4 Jul 2020, Samuel Hinton

Getting started with Boost, Python, and Numpy


After failing to find a tutorial that was actually complete, I decided to make one myself.

As much as we might want all code that we work with to be professional-quality packages in the same language we are working in, it simply won’t be the case for the vast majority of us.

Recently, I was investigating how we could replace some perl wrappers that executed C code with something more pythonic. I came across boost - a package designed to try and make exposing C/C++ interfaces a bit simpler to python programs. Well, it includes other languages too, but I’m going to give the python example.

Setting up boost

Ostensibly, boost installs on both windows and *nix systems. Not wanting to risk compilation issues, I opened up my Ubuntu subsystem in windows

Perhaps you’ve already got boost installed, in which case, skip this section, but for completeness, here is what I did.

Step 1: Downloaded the boost 1.73.0 source tarball to my home directory and extracted it with the normal

tar -xf boost_1_73_0.tar.gz

Step 2: Installed a bunch of developer dependencies:

sudo apt-get install build-essential g++ python-dev autotools-dev libicu-dev build-essential libbz2-dev libboost-all-dev

Step 3: Went into the extracted boostrap folder and set up the boostrap and specified to build the python libraries:

./bootstrap.sh --prefix=/usr/ --with-libraries=python

Step 4: Notice that compilation was failing because anaconda has a slightly different include path than the default python installer (their folder is called python3.7m instead of python3.7). So I opened the project-config.jam file in the main boost folder, found the section with a label #Python configuration and added my anaconda locations in explicitly:

# Python configuration
import python ;
if ! [ python.configured ]
{
    using python : 3.7 : "/home/samreay/miniconda3" : /home/samreay/miniconda3/include/python3.7m ;
}

Step 5: Installed into the usr folder:

sudo ./b2 install

And once that was all done, I made sure that under my /usr/lib folder I had some libboost files - at least ones for python and numpy specifically. For me, debugging compilation issues and fixing the path means it took about 3 hours to do this. I’m hoping with the instructions above it takes you far less time!

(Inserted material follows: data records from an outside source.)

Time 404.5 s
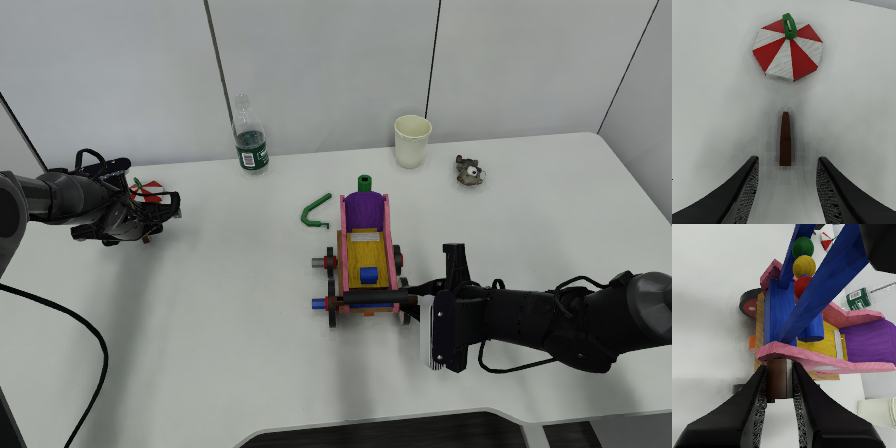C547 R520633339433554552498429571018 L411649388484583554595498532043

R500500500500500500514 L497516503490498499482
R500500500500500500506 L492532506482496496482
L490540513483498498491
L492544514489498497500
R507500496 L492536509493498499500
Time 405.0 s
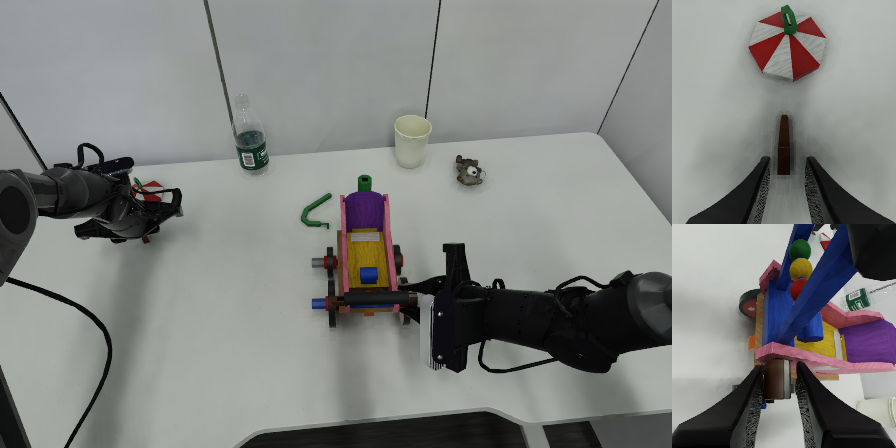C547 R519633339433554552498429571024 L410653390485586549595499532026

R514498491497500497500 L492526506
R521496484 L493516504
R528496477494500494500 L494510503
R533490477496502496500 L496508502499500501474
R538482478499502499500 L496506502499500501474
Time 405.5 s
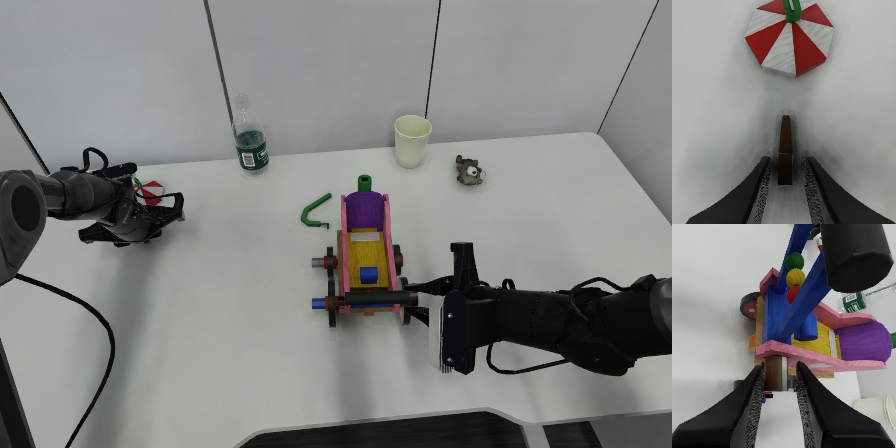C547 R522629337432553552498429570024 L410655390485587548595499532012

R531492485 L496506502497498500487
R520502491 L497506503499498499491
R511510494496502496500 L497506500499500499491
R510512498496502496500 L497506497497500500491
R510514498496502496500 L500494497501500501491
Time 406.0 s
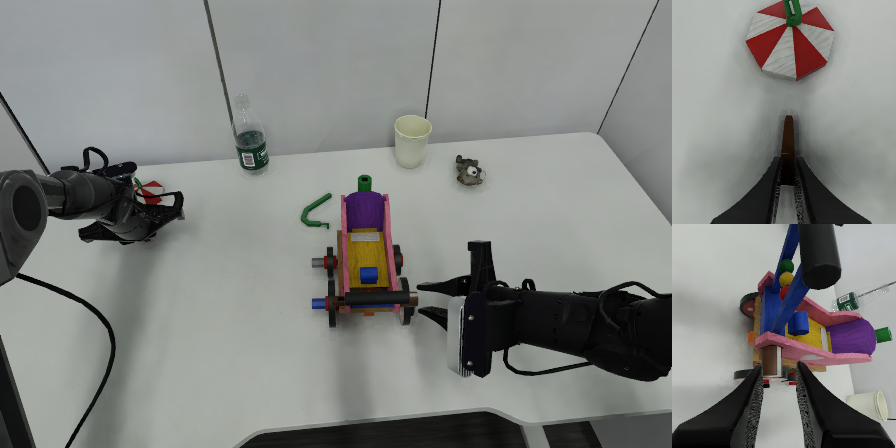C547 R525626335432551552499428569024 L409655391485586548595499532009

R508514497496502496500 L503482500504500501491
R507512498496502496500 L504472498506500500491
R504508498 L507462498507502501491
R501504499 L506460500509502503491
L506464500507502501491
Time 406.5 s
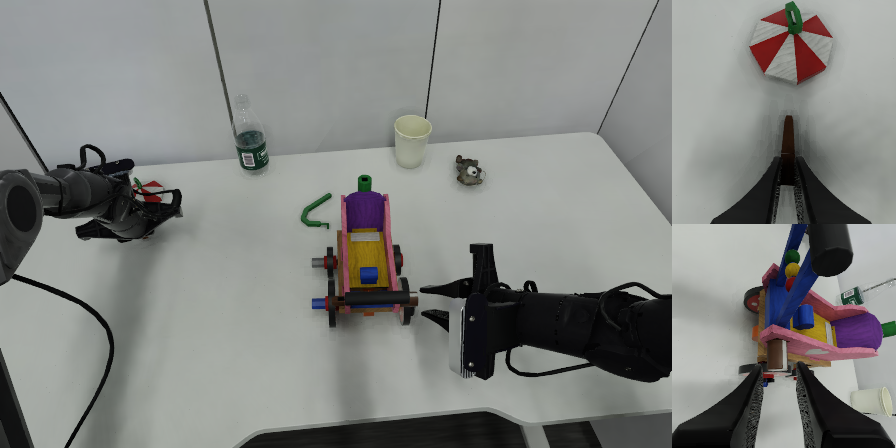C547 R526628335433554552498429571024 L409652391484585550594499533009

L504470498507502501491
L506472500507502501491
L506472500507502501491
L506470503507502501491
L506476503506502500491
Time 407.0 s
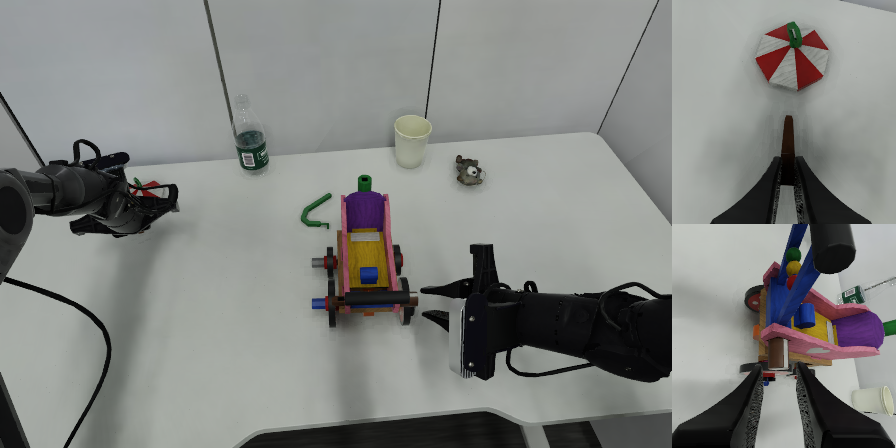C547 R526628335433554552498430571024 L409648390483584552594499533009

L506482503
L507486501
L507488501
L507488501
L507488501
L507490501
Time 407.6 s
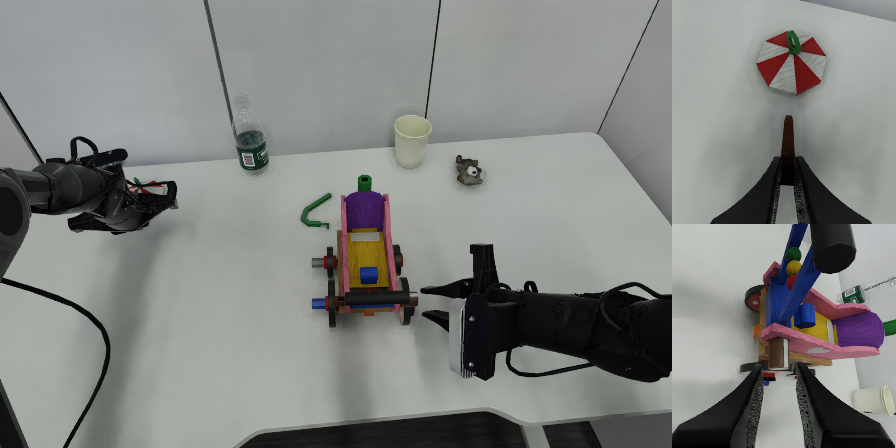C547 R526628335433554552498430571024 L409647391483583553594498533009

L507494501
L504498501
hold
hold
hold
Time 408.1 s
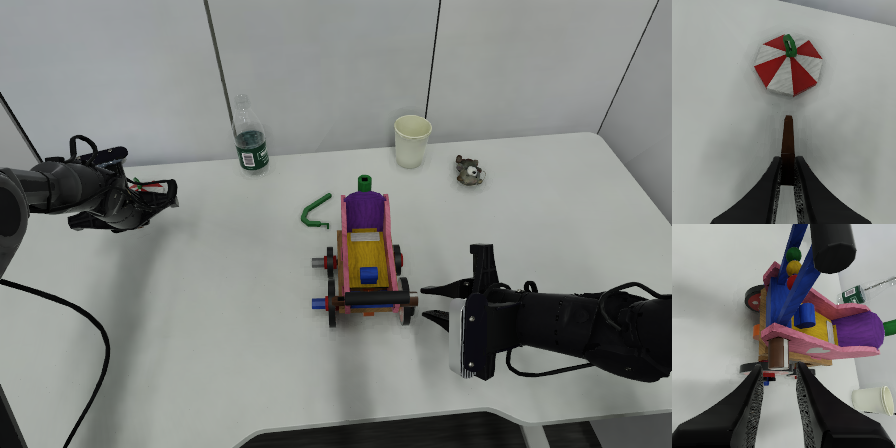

Setting up a basic Numpy example

I don’t want a useless hello world example, I want an example closer to what I’m doing, which is passing data back and forth. So let us make an example C++ function, that takes an input numpy array and returns an output array which is two elements long. The two elements will be the sum of the array, and the number of elements in it. Simple.

In python, this would just be:

def python_count_and_sum(x):
    return np.sum(x), len(x)

But in C++, sticking to arrays (as it makes it closer to C, although it means no std::vector use), I have:

void count_and_sum(double* array, int num, double output[]) {
    double sum = 0.0;
    for (int i = 0; i < num; ++i) {
        sum += array[i];
    }
    
    // Set output values
    output[0] = sum;
    output[1] = (double)num;
}

In fact, lets skip dripping the code out piece by piece. Here’s the entire C++ file, which I named example.cpp. The name of the file is important, because it should match what you put in BOOST_PYTHON_MODULE (or moreso the library you make needs to have that name). Just keep them all consistent and save yourself a headache.

#include <boost/python/numpy.hpp>
#include <boost/scoped_array.hpp>
#include <iostream>
#include <bits/stdc++.h> 

using namespace std;
namespace p = boost::python;
namespace np = boost::python::numpy;


// Actual C++/C code here that does everything
void count_and_sum(double* array, int num, double output[]) {
    double sum = 0.0;
    
    for (int i = 0; i < num; ++i) {
        sum += array[i];
    }
     
    // Set output values
    output[0] = sum;
    output[1] = (double)num;
}

// A few translators here to ensure that numpy datatypes convert to pointers and what not
np::ndarray wrap_count_and_sum(np::ndarray const & array) {
    
    // Make sure we get doubles
    if (array.get_dtype() != np::dtype::get_builtin<double>()) {
        PyErr_SetString(PyExc_TypeError, "Incorrect array data type");
        p::throw_error_already_set();
    }
    
    // Could also pass back a vector, but unsure if you use C++ or C
    static double output[2]; // the static here is important, keeps it around!
    count_and_sum(reinterpret_cast<double*>(array.get_data()), array.shape(0), output);
        
        
    // Turning the output into a numpy array
    np::dtype dt = np::dtype::get_builtin<double>();
    p::tuple shape = p::make_tuple(2); // It has shape (2,)
    p::tuple stride = p::make_tuple(sizeof(double)); // 1D array, so its just size of double
    np::ndarray result = np::from_data(output, dt, shape, stride, p::object());
    return result;

}

// Deciding what to expose in the library python can import
BOOST_PYTHON_MODULE(example) {  // Thing in brackets should match output library name
    Py_Initialize();
    np::initialize();
    p::def("count_and_sum", wrap_count_and_sum);
}

Lets break it down. The first function is the “original” C++ code which I want to interface with. To do this, I write a wrapper function, which handles turning all the numpy arrays into C arrays, and vice-versa. Note that adding some type checking here will save you a lot of hassle in the future given how easy it is to mix up numeric types in python.

After the translator, we use BOOST_PYTHON_MODULE to initialise the python and numpy components, and then declare that we are exposing the function wrap_count_and_sum under the name count_and_sum.

So, with this C++ code written, time to compile.

g++ -Wall -Wextra -fPIC -shared -I/home/samreay/miniconda3/include/python3.7m/ example.cpp -o example.so -lboost_python37 -lboost_numpy37

Interestingly, it only works for me if the libraries go in after the output name.

So this produces the output example.so. This is what you can directly import as a python module. You do not need to turn the .so into a .py file, it is all done.

So how can we use it? Super easily:

import numpy as np
import example
x = np.array([1, 2, 3, 4, 5])
sum, count = example.count_and_sum(x.astype(np.double))
print(f"Sum is {sum} from {count} elements")

You can see that we don’t need to do anything else. Import the .so file, and call it just like any other python function.

You can find the C++, Python and install.txt files here for convenience.

Good luck!